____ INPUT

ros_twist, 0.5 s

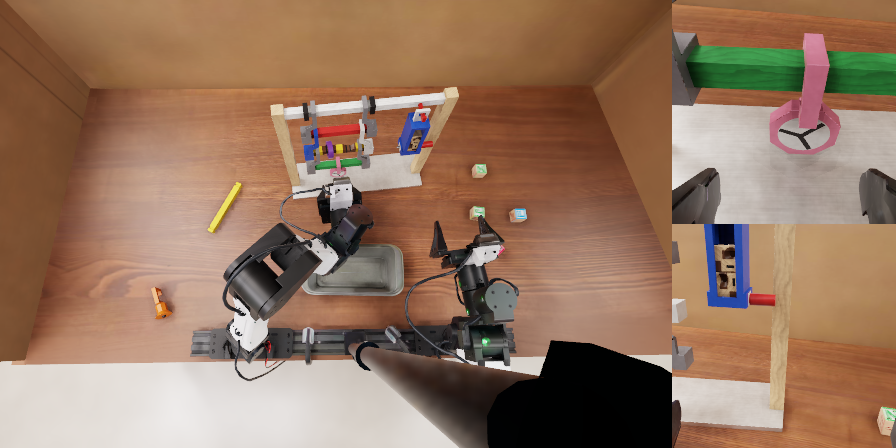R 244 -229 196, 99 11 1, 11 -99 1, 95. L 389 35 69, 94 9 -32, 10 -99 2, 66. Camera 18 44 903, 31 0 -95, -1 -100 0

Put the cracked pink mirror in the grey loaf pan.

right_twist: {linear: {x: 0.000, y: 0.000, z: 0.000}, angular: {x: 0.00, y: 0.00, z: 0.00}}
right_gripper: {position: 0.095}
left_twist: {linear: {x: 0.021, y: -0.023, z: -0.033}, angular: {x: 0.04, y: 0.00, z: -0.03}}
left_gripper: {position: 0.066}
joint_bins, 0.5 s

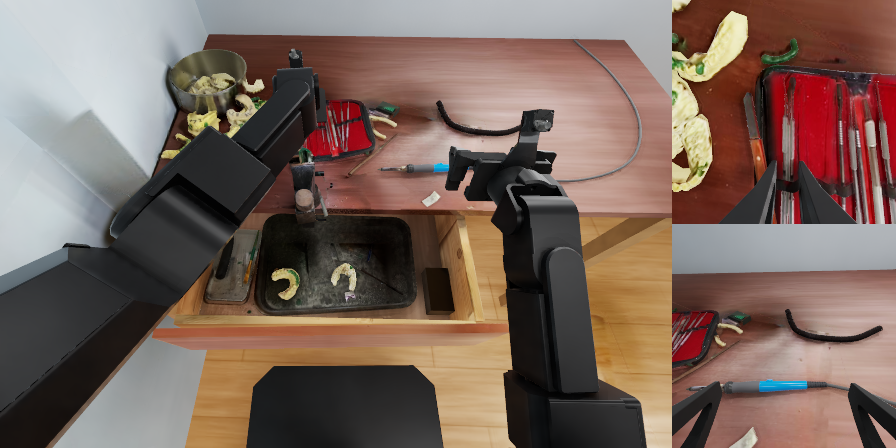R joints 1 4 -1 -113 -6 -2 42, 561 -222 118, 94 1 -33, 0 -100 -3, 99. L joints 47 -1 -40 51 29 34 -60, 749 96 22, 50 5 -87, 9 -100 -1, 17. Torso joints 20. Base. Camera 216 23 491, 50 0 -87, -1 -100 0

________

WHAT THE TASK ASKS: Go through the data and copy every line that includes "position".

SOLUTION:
right_gripper: {position: 0.095}
left_gripper: {position: 0.066}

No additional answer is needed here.